An ANN is typically defined by three types of parameters:

1.     The interconnection pattern between different layers of neurons

2.     The learning process for updating the weights of the interconnections

3.     The activation function that converts a neuron's weighted input to its output activation.

1.   Introduction:

The study of the human brain is thousands of years old. With the advent of modern electronics, it was only natural to try to harness this thinking process. The first step toward artificial neural networks came in 1943 when Warren McCulloch, a neurophysiologist, and a young mathematician, Walter Pitts, wrote a paper on how neurons might work. They modelled a simple neural network with electrical circuits.

In 1959, Bernard Widrow and Marcian Hoff of Stanford developed models, they called ADALINE and MADALINE. These models were named for their use of Multiple Adaptive Linear Elements. MADALINE was the first neural network to be applied to a real world problem. It is an adaptive filter which eliminates echoes on phone lines, which is still in commercial use.

 Hopfield's approach was not to simply model brains but to create useful devices.

 Artificial neural networks are loosely based on biology. Current research into the brain's physiology instinct has unlocked only a limited understanding of how neurons work or even what constitutes intelligence in general. Researchers are working in both the biological and engineering fields to further decipher the key mechanisms for how man learns and reacts to everyday experiences. Improved knowledge in neural processing helps create better, more succinct artificial networks.
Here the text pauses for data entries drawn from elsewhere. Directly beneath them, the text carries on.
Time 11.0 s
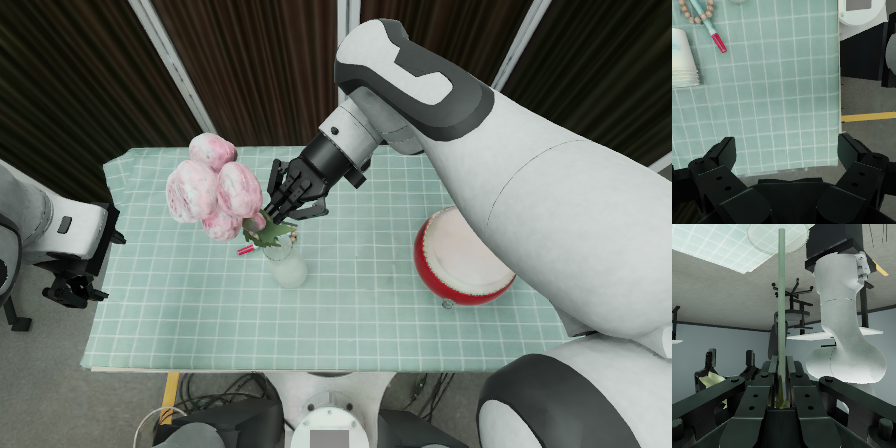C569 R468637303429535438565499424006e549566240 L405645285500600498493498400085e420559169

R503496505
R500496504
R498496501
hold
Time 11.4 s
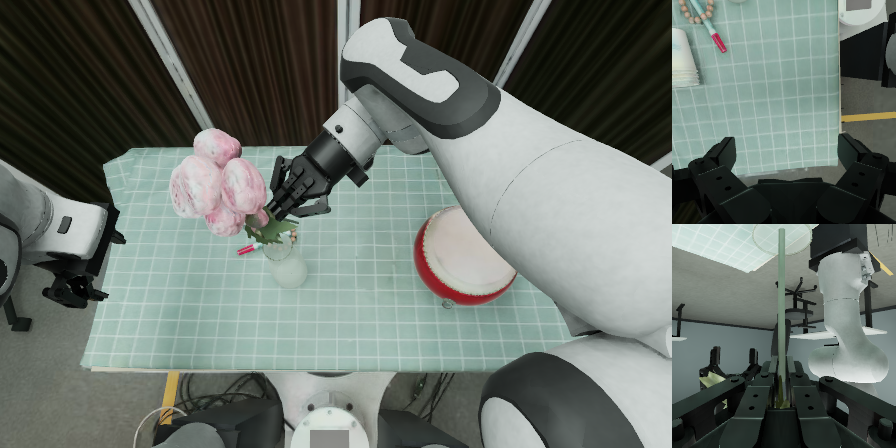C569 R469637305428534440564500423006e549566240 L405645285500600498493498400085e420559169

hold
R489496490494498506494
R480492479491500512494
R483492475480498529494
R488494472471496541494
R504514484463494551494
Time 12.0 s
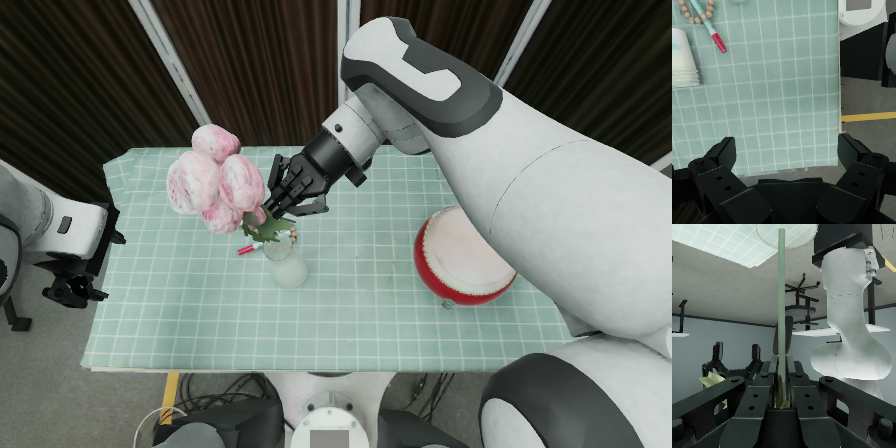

For parts not yet clear, however, we construct a hypothesis and build a model that follows that hypothesis. We then analyze or simulate the behaviour of the model and compare it with that of the brain. If we find any discrepancy in the behaviour between the model and the brain, we change the initial hypothesis and modify the model. We repeat this procedure until the model behaves in the same way as the brain. This common process has created thousands of network topologies.